Yollar Taksim’e Çıkmıyor…

Gayrimenkul pazarlığı yapmak için bu sabah  Silivri’ye gitmem gerekiyordu.Beni almaya gelecek yakınlarım eve ulaşamadı.Sebep?Mecidiyeköy girişi polis tarafından Çevre Yolu’ndan itibaren kesilmiş.Metro,metrobüs,vapur… canlı cansız tüm ulaşım araçları iptal edilmiş.”Tamam, böyle buyurdu Tayyip” dedik, düştük yola.E-5’e çıkalım gerisi Allah kerim.Fakat o ne?Önüm arkam sobe. Cevizlibağ’a ulaşmak için Zincirlikuyu üzerinden  Çevre Yolu güzergahına dönülmek zorunda. Otobüsler asfalt ortasında yolcu indiriyor,yolcu alıyor;işlerine gitmek isteyenler yollara dökülmüş çabalayıp duruyorlar.Hastası,yolcusu,turisti  Taksim Sendromu’na kurban edilmiş halde.

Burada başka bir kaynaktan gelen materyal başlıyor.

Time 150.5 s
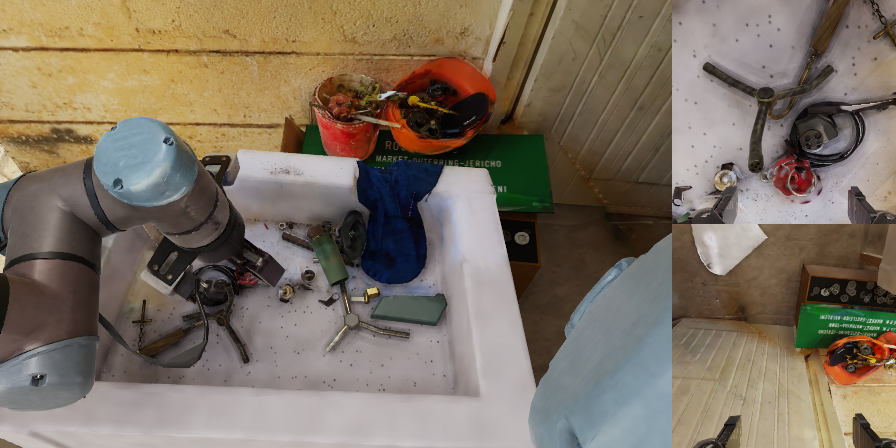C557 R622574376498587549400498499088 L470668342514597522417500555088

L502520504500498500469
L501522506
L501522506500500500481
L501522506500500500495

Anlaşılan o ki 1 Mayıs Emek Bayramı bizim buralarda 23 Nisan benzeri kutlamalarla yad edilmek isteniyor.Sol siyasetin evrensel muhalifliği,direnci,dünyayı değiştirme çabası devlet tarafından hala provokasyon girişimleri olarak değerlendiriliyor.Oysa Gezi Parkı Hareketi sokakları, parkları, mahalleleri, ağaçları halka yasaklamaktan yana tavır alanlar tarafından kendi elleriyle yaratılmıştı. Sürekli darbe yapılacak korkusu içinde bocalayan siyasetçiler sokağa çıkma yasağını çaktırmadan uyguluyorlar.Bugün yaşananların başka bir anlamı yok.

Üretimin tüketime yetmediği  dönemdeyiz.Üstelik AKP ile hayat bulan sıcak parayla büyüme rüyası kendi iktidar sürelerinde kabusa dönüşmek üzere.Muhalefet tarafından asgari ücret üzerinden devşirilen vaatler açlık sınırında yaşayan kesimlere cazip geliyor.Millet kemer sıkmak zorunda. Aybaşı bir türlü gelmek bilmiyor.Borç borçla kapatılmak zorunda kalınıyor.Bankalar ev ve arabaların tek sahibi.Bu durumda bayram bizim neyimize?

Gelir dağılımında adalet tesis edilmeden Taksim’e çıkma çabaları beyhude.Fakirlik geniş  yatakta akan azgın bir nehir gibi önüne gelen her seti yıkacak güce sahip.Bu yüzden 1 Mayıs Emek Bayramı açların sesini duymak istemeyenlerce sokağa çıkma yasağı tadında kutlanıyor.